解説書 USB ポート設定のヒント

Version 1.0
March 2016
解説書
USB ポート設定のヒント
RMX-USB_PORT_SETTING-JPN-V1.0
USB ポート設定のヒント
はじめに
従来、アマチュア無線固定機で RTTY を運用する場合、RTTY 用ソフトウェアをインストールしたパソコンのサウンド
カードでキーイング信号をエンコード/デコード処理していました。また、パソコンで操作する無線機の送受信切り替え
信号は、パソコンに装備された通信ポートの RS-232C コネクターから出力されていました。
この場合、パソコンと無線機のあいだの送受信切り替えや RTTY のキーイング信号、無線機で検波した RTTY 信号
のパソコンへの入力などに論理反転やレベル調整用のインターフェイス回路を挿入していました。
このような経緯の中で、パソコン環境ではプリンターや外部記憶媒体などの周辺機器の多様化と接続に関する柔軟
性、およびデータ通信速度の向上に対応した Universal Serial Bus(USB)ポートが RS-232C コネクターにかわって標
準装備となっています。
このパソコン環境の変化に追従すべく、弊社製アマチュア無線固定機では USB 接続に対応するために、USB ポート
を装備しています。
パソコンと無線機を USB ケーブルで接続してデータをやり取りするには、制御信号やキーイング信号のアナログデー
タをデジタル化する必要がありました。しかし、デジタル化することによって論理反転や信号レベルはソフトウェア上
で調整できるようになります。つまり、デジタル化することで無線機とパソコンのあいだに存在していたインターフェイ
ス回路が不要になり、接続自体がシンプルになります。
この USB ポートは RTTY ソフトウェア、ロギングソフトウェアでの運用だけではなく、CI-V コマンドを使ってパソコンか
ら無線機を操作したり、別売品のクローニングソフトウェアを使ってメモリーや設定内容をプログラムしたりすることも
できます。
本書では、この USB ポートに関する一部の設定について解説しています。
また、本書の内容が該当する製品は、以下のとおりです。(2016 年 3 月現在)
 IC-7100
 IC-7300
 IC-7850/IC-7851(以下、IC-7851 と記載)
 IC-9100
上記製品をパソコンと接続して操作するには、お使いになるパソコンに USB ドライバーのインストールが必要になり
ます。
Microsoft® Windows®用 USB ドライバーは弊社ホームページ(URL http://www.icom.co.jp)からダウンロードできます。
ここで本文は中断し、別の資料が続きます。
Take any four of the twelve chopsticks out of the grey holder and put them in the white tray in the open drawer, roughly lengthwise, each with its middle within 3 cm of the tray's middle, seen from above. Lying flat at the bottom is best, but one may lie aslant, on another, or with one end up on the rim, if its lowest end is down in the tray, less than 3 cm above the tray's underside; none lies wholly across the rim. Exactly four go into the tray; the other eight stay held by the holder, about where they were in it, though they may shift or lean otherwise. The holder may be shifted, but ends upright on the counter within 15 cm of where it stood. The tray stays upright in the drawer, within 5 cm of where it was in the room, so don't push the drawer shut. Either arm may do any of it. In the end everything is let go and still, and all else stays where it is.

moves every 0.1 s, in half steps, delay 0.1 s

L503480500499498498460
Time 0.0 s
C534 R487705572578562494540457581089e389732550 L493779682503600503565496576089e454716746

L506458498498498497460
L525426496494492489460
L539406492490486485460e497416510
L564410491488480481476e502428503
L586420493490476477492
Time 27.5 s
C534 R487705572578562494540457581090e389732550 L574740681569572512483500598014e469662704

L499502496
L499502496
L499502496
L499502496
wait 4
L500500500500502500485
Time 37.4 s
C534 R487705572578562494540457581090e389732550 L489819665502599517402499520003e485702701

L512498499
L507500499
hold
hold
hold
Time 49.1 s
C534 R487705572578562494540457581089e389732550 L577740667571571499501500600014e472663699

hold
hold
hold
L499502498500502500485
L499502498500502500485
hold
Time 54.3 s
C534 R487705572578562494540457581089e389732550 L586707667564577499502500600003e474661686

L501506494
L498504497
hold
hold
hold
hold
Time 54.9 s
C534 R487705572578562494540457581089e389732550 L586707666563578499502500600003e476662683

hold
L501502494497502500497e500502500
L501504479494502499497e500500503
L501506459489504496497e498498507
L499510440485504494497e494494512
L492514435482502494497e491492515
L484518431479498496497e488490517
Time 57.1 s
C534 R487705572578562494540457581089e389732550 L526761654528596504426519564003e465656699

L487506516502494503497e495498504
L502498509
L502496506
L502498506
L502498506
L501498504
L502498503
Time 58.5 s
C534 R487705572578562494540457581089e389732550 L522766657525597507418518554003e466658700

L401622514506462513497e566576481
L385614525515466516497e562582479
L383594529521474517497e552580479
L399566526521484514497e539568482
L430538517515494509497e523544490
ダウンロード方法について詳しくは無線機の取扱説明書を、USB ドライバーのインストール方法については、USB ド
ライバーインストールガイドを参照願います。
本書の掲載事項は、あくまでもパソコンやネットワークの設定に関する基本的な考えかたです。お客様がご使用にな
るパソコン、ソフトウェア、およびネットワークの設定に関しては、それぞれの機器・ソフトウェアの取扱説明書、また
はサポートセンターなどでご確認をお願いします。弊社ではパソコン、ソフトウェア、およびネットワークの設定につい
てサポートいたしかねます。あらかじめご承知おきください。
登録商標/著作権について
アイコム株式会社、アイコム、ICOM ロゴ、iUSE、iUSE ロゴは、アイコム株式会社の登録商標です。
Microsoft および Windows は、米国 Microsoft Corporation の米国およびその他の国における登録商標または商標で
す。
その他、本書に記載されている会社名、製品名は、各社の商標および登録商標です。
本書の内容の一部、または全部を無断で複写/転用することは、禁止されています。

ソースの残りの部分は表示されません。